Canadian Inuit Activist

When she was growing up in an Inuit community in northern Quebec, Sheila Watt-Cloutier never rode anything faster than a dog sled.

Now the 50-year-old grandmother jets across the globe speaking out on environmental issues and warning of the impending catastrophe that is global warming.

Her people are witnessing first hand the devastating affects of climate change and its relentless assault on their traditional way of life.

And if there is one place on the planet where the effects of the "great warming" are immediately felt it is in the Arctic. As President of the Inuit Circumpolar Conference (Canada) in 1995 and re-elected to the position on a full-time basis in1998, Watt-Cloutier represents some 155,000 Inuit in Canada, the USA, Russia and Greenland.

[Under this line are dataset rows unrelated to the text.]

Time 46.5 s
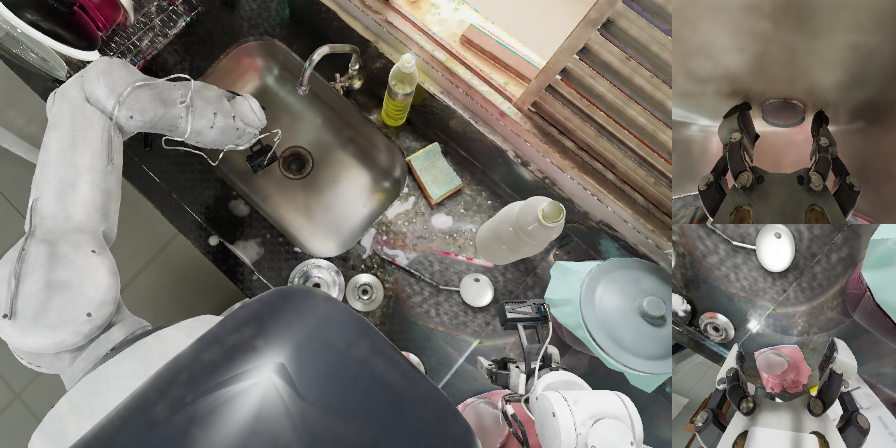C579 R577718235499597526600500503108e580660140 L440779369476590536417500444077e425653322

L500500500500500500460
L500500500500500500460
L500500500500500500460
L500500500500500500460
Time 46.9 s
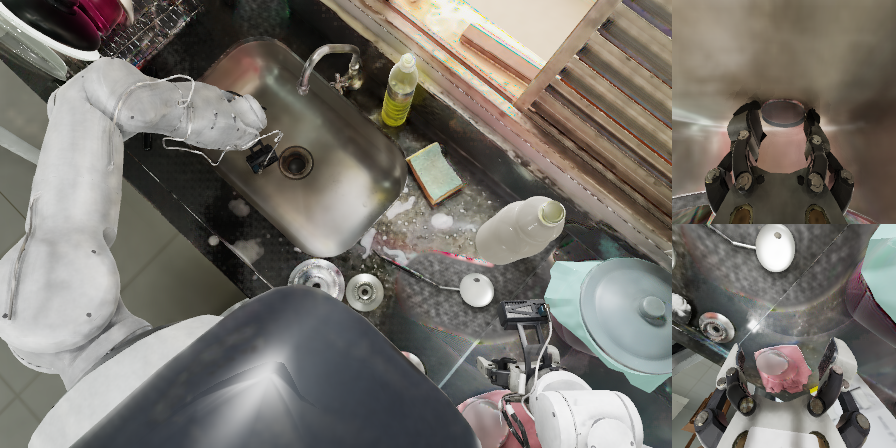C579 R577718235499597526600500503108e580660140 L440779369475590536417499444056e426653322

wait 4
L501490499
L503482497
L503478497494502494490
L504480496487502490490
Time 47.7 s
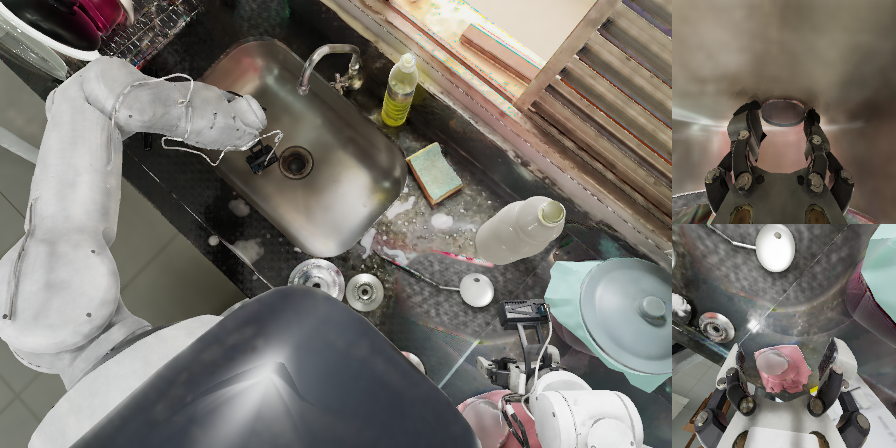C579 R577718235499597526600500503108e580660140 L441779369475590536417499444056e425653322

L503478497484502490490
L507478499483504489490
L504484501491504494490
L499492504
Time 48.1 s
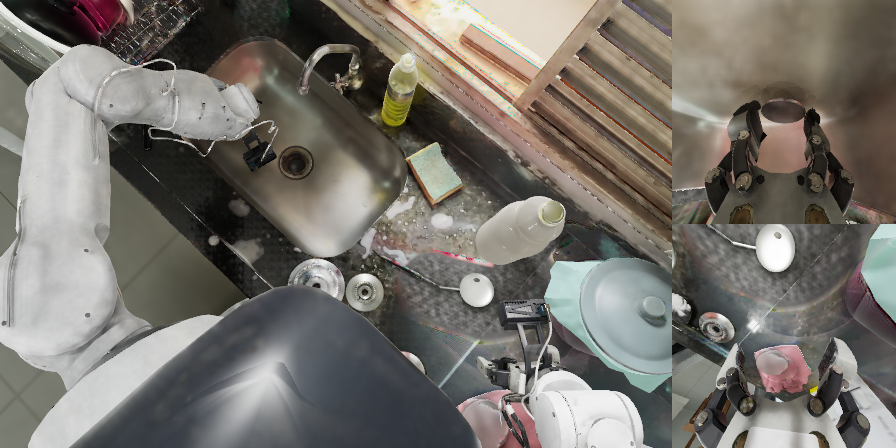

The minutest change in the Arctic changes everything, every eco system. The changes in climate have brought a lot more insects and bugs, and new species of birds never before seen in the arctic are appearing every year.

Watt-Cloutier is fully involved in United Nations work and has for years been working on the treaty to eliminate the use persistent organic pollutants, or POP's.

As President of ICC Canada, Ms. Watt-Cloutier maintains a seat on the international ICC executive council, working in cooperation with Inuit leaders from Greenland, Alaska and Chukotka (Russia). She also holds the position of Vice-President of the national Inuit organization, Inuit Tapirisat of Canada.

Ms. Watt-Cloutier is now applying her vast experience at the international level. She is an effective spokesperson on a wide range of Arctic and Indigenous issues, and has made numerous presentations to governments and international bodies

Some 50 nations have signed on to the new treaty making it one of the fastest ratified UN treaties on record. But the global work to get there took some 15 years.

Watt-Cloutier is one of the environmental heroes featured in The Great Warming, a three-part documentary narrated by Alanis Morissette and Keanu Reeves, which premiers Earth Day, April 22, on the Discovery Channel.